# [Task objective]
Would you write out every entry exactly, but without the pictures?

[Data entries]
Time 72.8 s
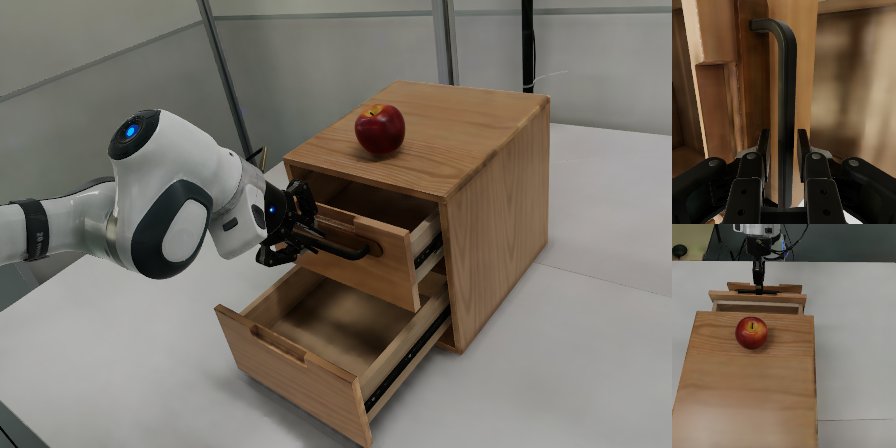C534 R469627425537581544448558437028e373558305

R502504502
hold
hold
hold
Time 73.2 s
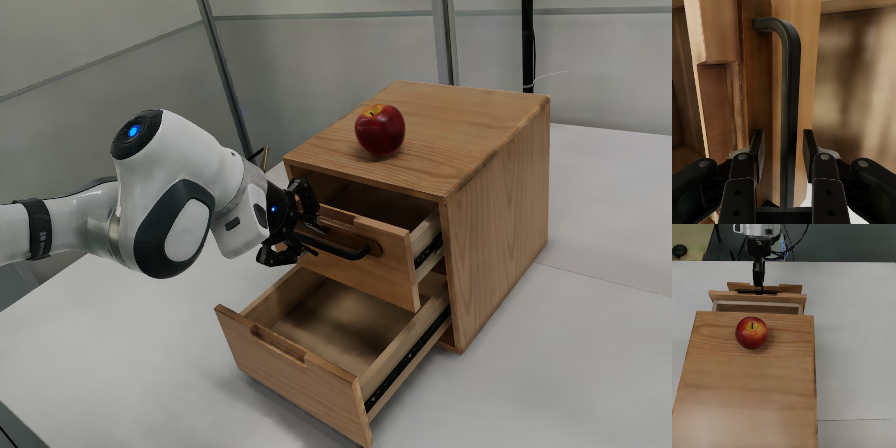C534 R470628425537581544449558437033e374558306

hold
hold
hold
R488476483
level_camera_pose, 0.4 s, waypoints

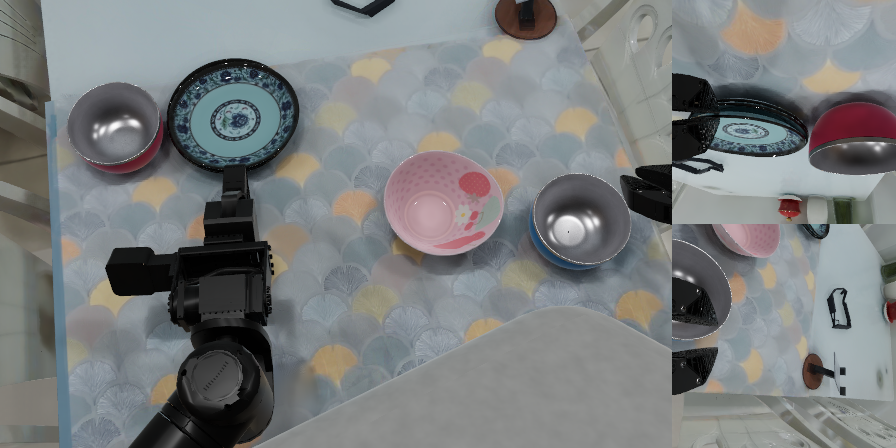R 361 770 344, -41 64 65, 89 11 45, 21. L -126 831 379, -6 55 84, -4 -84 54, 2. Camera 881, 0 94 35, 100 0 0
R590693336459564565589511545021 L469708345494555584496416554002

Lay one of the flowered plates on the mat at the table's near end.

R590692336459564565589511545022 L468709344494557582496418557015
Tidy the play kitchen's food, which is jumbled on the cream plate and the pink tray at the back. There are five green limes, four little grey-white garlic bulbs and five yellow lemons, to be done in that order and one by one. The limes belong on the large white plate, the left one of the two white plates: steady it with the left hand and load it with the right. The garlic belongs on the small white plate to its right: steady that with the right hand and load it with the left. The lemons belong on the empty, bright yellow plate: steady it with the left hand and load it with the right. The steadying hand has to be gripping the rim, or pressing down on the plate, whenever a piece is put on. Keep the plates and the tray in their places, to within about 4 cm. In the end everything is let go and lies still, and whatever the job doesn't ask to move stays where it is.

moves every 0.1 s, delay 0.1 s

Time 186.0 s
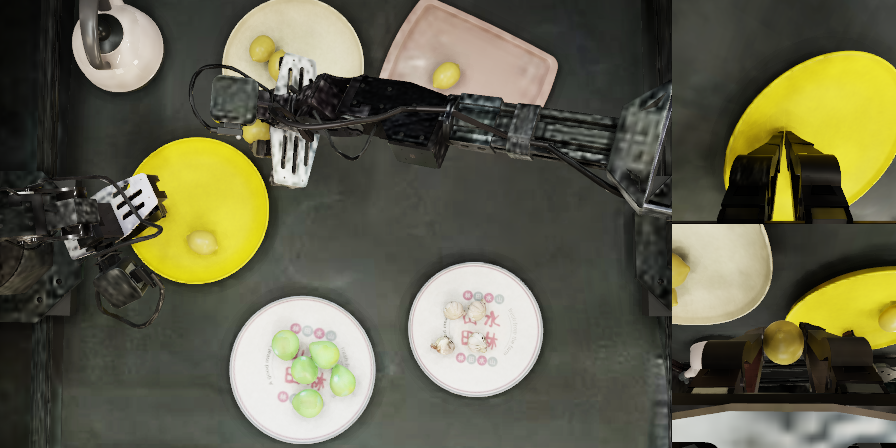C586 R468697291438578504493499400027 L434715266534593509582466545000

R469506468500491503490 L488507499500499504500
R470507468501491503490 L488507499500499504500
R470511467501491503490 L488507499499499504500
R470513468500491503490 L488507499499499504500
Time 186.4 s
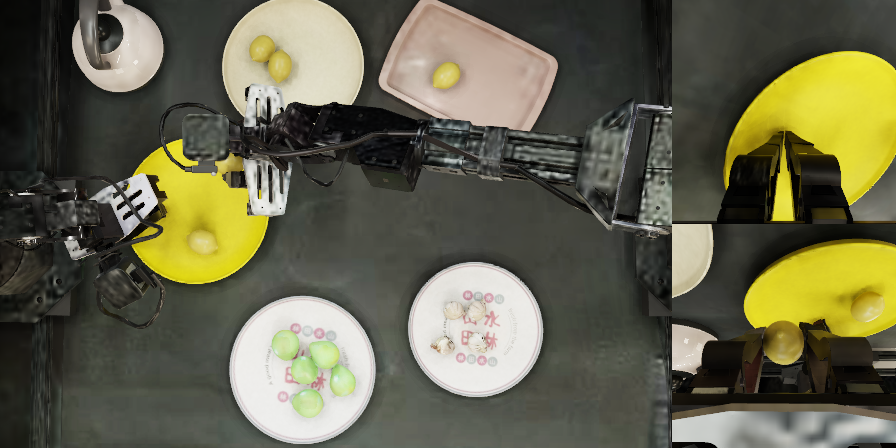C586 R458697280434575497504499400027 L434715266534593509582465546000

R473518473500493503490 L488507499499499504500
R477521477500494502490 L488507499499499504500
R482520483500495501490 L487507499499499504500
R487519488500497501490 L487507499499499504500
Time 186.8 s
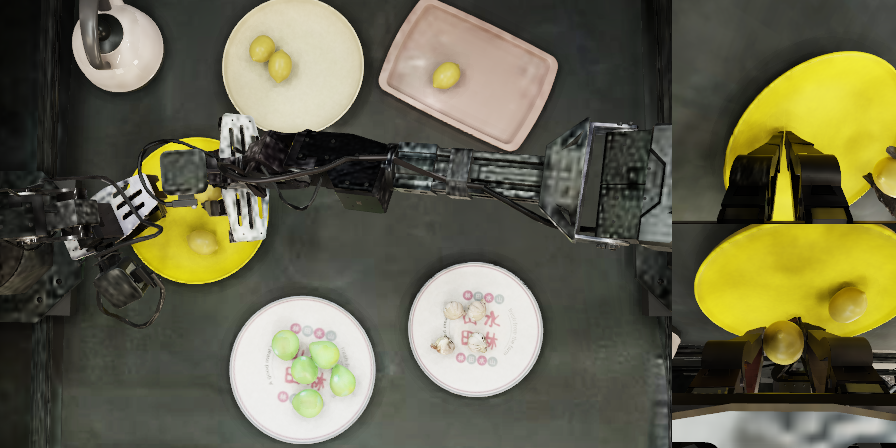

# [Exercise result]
Time 72.8 s
C534 R469627425537581544448558437028e373558305

R502504502
hold
hold
hold
Time 73.2 s
C534 R470628425537581544449558437033e374558306

hold
hold
hold
R488476483
level_camera_pose, 0.4 s, waypoints

R 361 770 344, -41 64 65, 89 11 45, 21. L -126 831 379, -6 55 84, -4 -84 54, 2. Camera 881, 0 94 35, 100 0 0
R590693336459564565589511545021 L469708345494555584496416554002

Lay one of the flowered plates on the mat at the table's near end.

R590692336459564565589511545022 L468709344494557582496418557015
Tidy the play kitchen's food, which is jumbled on the cream plate and the pink tray at the back. There are five green limes, four little grey-white garlic bulbs and five yellow lemons, to be done in that order and one by one. The limes belong on the large white plate, the left one of the two white plates: steady it with the left hand and load it with the right. The garlic belongs on the small white plate to its right: steady that with the right hand and load it with the left. The lemons belong on the empty, bright yellow plate: steady it with the left hand and load it with the right. The steadying hand has to be gripping the rim, or pressing down on the plate, whenever a piece is put on. Keep the plates and the tray in their places, to within about 4 cm. In the end everything is let go and lies still, and whatever the job doesn't ask to move stays where it is.

moves every 0.1 s, delay 0.1 s

Time 186.0 s
C586 R468697291438578504493499400027 L434715266534593509582466545000

R469506468500491503490 L488507499500499504500
R470507468501491503490 L488507499500499504500
R470511467501491503490 L488507499499499504500
R470513468500491503490 L488507499499499504500
Time 186.4 s
C586 R458697280434575497504499400027 L434715266534593509582465546000

R473518473500493503490 L488507499499499504500
R477521477500494502490 L488507499499499504500
R482520483500495501490 L487507499499499504500
R487519488500497501490 L487507499499499504500
Time 186.8 s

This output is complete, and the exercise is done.